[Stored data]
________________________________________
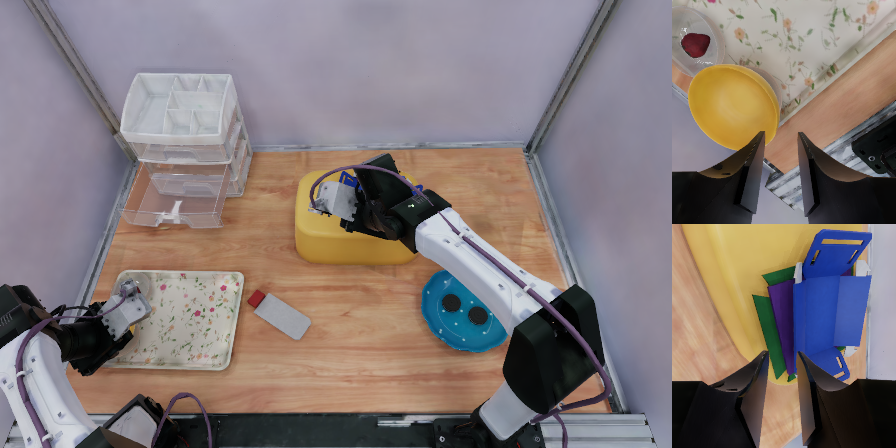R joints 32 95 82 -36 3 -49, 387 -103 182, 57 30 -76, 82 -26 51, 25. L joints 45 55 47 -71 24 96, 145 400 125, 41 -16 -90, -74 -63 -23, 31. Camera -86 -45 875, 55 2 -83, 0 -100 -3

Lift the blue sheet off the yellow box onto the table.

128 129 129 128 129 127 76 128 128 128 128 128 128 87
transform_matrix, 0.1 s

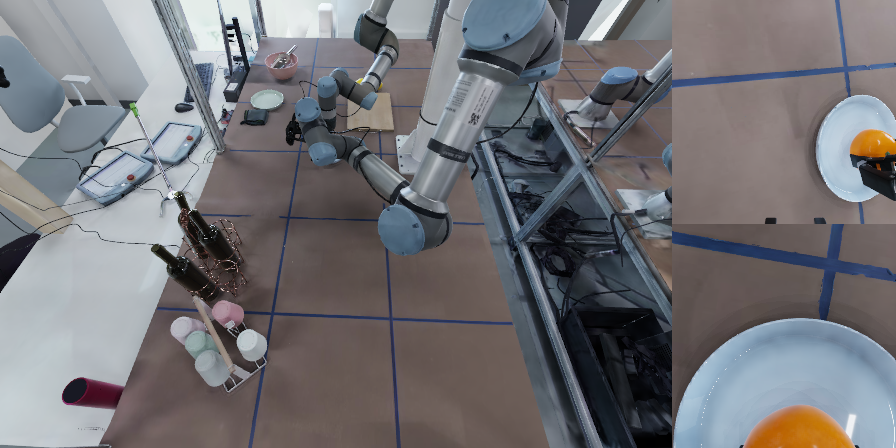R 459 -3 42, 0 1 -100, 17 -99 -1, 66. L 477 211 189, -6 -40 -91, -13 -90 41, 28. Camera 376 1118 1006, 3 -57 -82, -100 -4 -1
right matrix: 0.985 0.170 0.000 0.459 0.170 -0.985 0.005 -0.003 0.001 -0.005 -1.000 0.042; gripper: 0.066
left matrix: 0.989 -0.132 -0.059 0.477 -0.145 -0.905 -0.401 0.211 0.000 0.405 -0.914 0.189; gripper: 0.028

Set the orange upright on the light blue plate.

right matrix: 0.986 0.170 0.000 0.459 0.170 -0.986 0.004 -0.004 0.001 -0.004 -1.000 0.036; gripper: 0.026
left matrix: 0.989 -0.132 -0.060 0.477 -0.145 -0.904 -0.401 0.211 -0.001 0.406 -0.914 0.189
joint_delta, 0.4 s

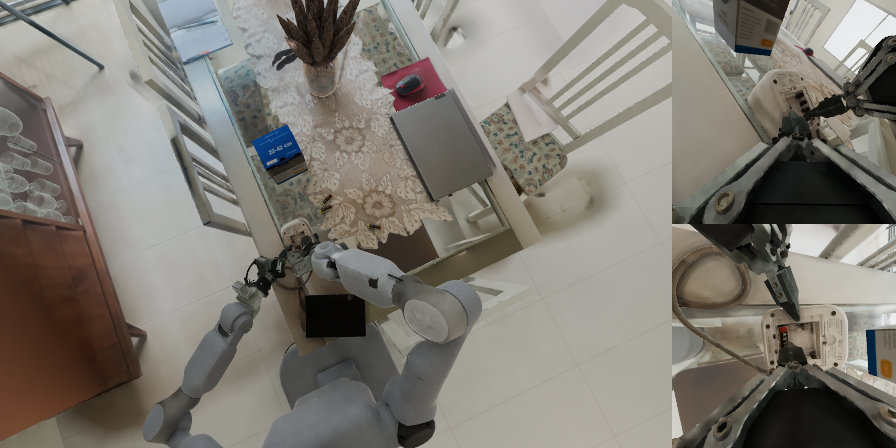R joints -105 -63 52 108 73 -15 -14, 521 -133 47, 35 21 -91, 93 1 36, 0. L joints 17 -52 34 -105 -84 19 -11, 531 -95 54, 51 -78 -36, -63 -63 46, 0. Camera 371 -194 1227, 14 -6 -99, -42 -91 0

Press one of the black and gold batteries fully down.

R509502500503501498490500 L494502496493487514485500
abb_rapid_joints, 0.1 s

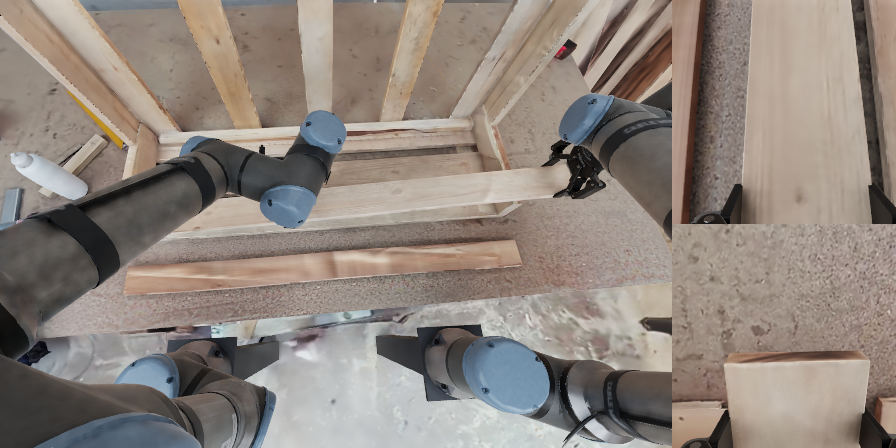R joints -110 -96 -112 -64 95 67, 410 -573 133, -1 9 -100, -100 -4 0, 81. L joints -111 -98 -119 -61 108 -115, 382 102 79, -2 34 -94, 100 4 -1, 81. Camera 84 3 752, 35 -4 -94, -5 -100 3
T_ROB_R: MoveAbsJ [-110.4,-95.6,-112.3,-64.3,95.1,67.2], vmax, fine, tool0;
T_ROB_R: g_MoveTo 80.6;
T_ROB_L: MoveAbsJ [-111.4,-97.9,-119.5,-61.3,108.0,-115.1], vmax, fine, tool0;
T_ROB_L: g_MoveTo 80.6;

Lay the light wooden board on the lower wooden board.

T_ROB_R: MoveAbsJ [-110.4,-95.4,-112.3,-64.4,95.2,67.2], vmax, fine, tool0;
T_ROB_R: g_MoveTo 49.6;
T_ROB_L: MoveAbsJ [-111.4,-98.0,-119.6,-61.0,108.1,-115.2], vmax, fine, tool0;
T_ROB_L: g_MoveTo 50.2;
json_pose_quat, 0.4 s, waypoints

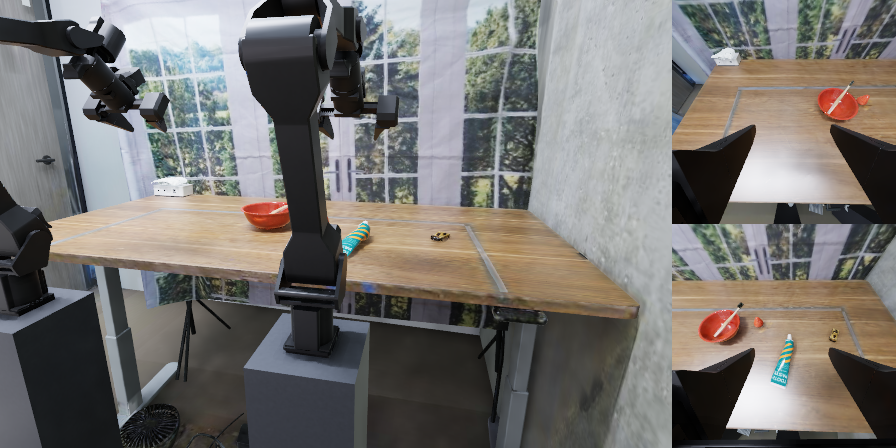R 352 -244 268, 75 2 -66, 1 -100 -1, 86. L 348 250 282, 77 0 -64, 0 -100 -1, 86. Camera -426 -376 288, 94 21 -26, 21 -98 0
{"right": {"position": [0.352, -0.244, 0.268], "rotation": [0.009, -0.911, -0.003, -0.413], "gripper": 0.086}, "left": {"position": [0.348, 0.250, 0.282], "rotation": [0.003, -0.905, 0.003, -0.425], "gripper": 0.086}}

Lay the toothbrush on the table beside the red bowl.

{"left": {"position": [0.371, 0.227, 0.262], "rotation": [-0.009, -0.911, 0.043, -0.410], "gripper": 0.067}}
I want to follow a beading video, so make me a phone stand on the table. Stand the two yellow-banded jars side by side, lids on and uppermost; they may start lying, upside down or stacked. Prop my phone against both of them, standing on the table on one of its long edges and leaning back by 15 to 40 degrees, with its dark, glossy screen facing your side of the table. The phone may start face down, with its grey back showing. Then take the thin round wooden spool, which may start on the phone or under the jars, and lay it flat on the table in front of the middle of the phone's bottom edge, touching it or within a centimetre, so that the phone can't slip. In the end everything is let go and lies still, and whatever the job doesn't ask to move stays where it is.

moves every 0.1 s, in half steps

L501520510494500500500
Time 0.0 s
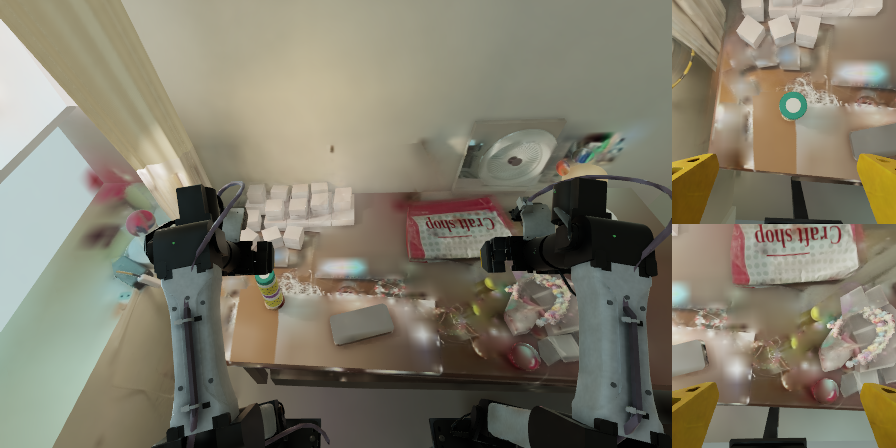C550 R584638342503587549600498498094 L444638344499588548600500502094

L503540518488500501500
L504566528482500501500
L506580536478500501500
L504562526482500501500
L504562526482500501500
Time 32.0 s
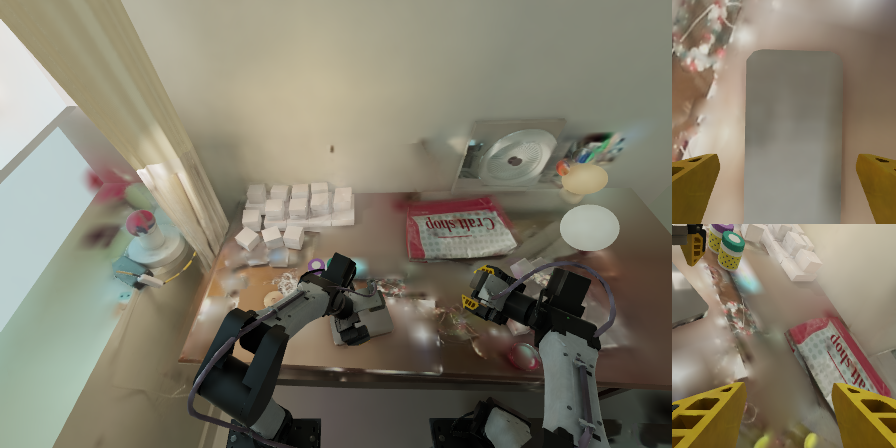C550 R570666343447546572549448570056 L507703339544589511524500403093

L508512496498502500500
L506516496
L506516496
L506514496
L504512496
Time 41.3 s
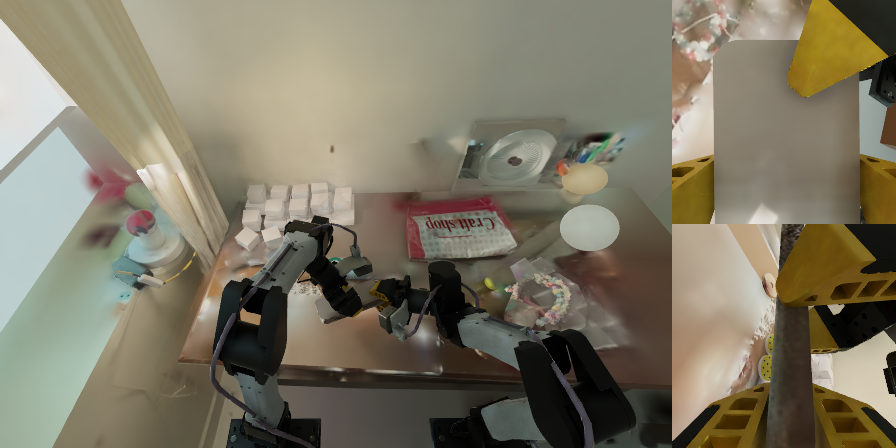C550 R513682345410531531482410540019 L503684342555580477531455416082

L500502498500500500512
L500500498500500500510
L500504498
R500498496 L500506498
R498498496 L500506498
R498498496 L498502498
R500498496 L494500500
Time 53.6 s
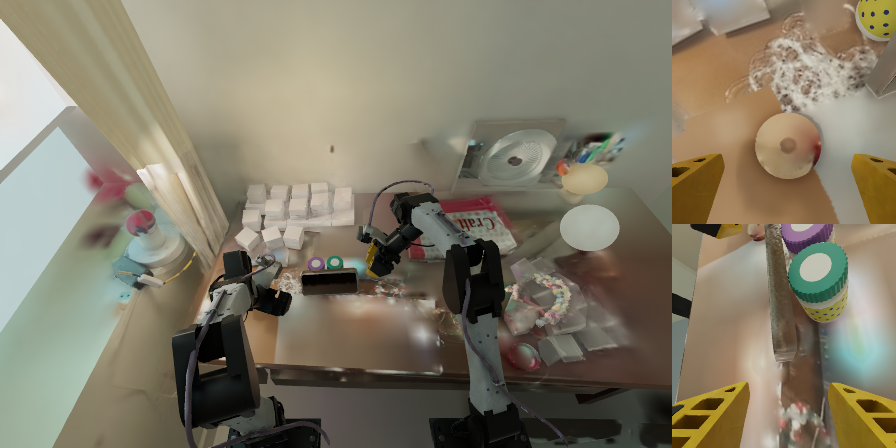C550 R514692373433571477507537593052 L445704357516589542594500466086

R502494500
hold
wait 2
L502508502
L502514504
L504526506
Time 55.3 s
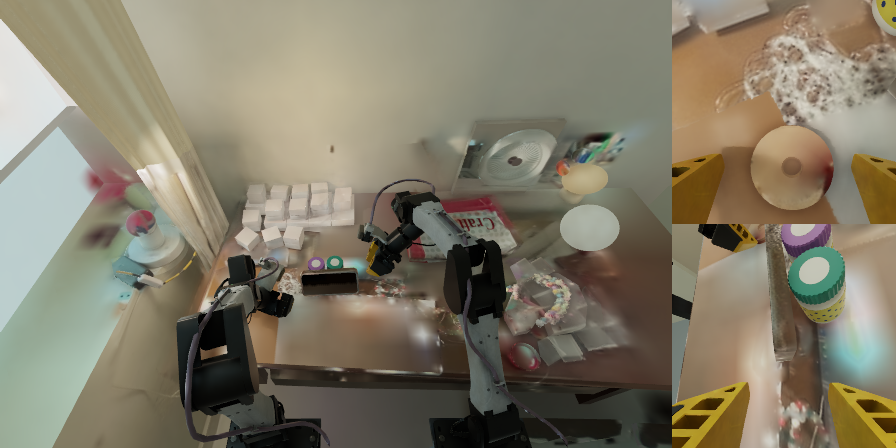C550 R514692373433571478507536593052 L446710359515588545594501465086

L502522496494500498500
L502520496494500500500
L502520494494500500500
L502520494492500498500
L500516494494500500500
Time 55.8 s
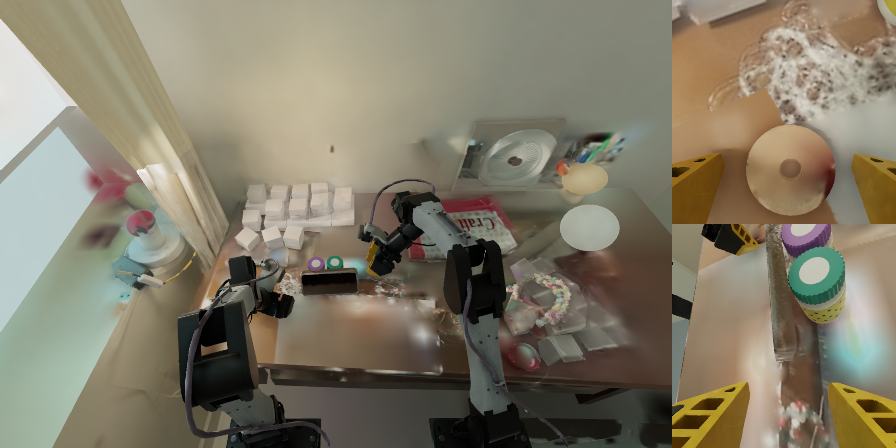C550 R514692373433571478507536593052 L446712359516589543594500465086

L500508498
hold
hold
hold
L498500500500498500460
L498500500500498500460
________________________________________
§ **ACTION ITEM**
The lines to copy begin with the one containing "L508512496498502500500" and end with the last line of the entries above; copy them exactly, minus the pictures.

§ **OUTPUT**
L508512496498502500500
L506516496
L506516496
L506514496
L504512496
Time 41.3 s
C550 R513682345410531531482410540019 L503684342555580477531455416082

L500502498500500500512
L500500498500500500510
L500504498
R500498496 L500506498
R498498496 L500506498
R498498496 L498502498
R500498496 L494500500
Time 53.6 s
C550 R514692373433571477507537593052 L445704357516589542594500466086

R502494500
hold
wait 2
L502508502
L502514504
L504526506
Time 55.3 s
C550 R514692373433571478507536593052 L446710359515588545594501465086

L502522496494500498500
L502520496494500500500
L502520494494500500500
L502520494492500498500
L500516494494500500500
Time 55.8 s
C550 R514692373433571478507536593052 L446712359516589543594500465086

L500508498
hold
hold
hold
L498500500500498500460
L498500500500498500460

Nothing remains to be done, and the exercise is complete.